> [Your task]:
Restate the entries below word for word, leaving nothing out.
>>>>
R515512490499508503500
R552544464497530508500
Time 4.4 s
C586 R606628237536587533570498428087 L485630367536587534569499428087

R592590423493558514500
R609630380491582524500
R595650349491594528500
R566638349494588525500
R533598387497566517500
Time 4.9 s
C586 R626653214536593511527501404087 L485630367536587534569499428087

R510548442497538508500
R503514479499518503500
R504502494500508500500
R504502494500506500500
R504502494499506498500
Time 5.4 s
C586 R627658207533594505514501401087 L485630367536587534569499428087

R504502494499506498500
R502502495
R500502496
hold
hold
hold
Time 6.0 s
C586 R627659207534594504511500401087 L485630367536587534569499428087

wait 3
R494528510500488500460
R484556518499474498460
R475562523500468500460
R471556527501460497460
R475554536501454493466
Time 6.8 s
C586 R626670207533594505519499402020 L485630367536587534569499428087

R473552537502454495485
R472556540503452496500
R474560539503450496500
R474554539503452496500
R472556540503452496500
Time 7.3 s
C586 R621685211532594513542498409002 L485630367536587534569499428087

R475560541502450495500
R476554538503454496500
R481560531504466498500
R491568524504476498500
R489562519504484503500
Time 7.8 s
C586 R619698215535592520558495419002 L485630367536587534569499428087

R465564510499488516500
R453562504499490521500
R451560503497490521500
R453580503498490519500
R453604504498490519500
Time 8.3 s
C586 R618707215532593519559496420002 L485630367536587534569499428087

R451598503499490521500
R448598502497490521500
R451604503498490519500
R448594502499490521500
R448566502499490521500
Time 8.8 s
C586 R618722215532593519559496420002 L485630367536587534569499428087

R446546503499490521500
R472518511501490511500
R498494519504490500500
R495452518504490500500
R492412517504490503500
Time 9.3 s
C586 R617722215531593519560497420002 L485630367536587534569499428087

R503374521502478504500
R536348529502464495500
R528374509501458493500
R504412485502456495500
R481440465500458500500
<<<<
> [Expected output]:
R515512490499508503500
R552544464497530508500
Time 4.4 s
C586 R606628237536587533570498428087 L485630367536587534569499428087

R592590423493558514500
R609630380491582524500
R595650349491594528500
R566638349494588525500
R533598387497566517500
Time 4.9 s
C586 R626653214536593511527501404087 L485630367536587534569499428087

R510548442497538508500
R503514479499518503500
R504502494500508500500
R504502494500506500500
R504502494499506498500
Time 5.4 s
C586 R627658207533594505514501401087 L485630367536587534569499428087

R504502494499506498500
R502502495
R500502496
hold
hold
hold
Time 6.0 s
C586 R627659207534594504511500401087 L485630367536587534569499428087

wait 3
R494528510500488500460
R484556518499474498460
R475562523500468500460
R471556527501460497460
R475554536501454493466
Time 6.8 s
C586 R626670207533594505519499402020 L485630367536587534569499428087

R473552537502454495485
R472556540503452496500
R474560539503450496500
R474554539503452496500
R472556540503452496500
Time 7.3 s
C586 R621685211532594513542498409002 L485630367536587534569499428087

R475560541502450495500
R476554538503454496500
R481560531504466498500
R491568524504476498500
R489562519504484503500
Time 7.8 s
C586 R619698215535592520558495419002 L485630367536587534569499428087

R465564510499488516500
R453562504499490521500
R451560503497490521500
R453580503498490519500
R453604504498490519500
Time 8.3 s
C586 R618707215532593519559496420002 L485630367536587534569499428087

R451598503499490521500
R448598502497490521500
R451604503498490519500
R448594502499490521500
R448566502499490521500
Time 8.8 s
C586 R618722215532593519559496420002 L485630367536587534569499428087

R446546503499490521500
R472518511501490511500
R498494519504490500500
R495452518504490500500
R492412517504490503500
Time 9.3 s
C586 R617722215531593519560497420002 L485630367536587534569499428087

R503374521502478504500
R536348529502464495500
R528374509501458493500
R504412485502456495500
R481440465500458500500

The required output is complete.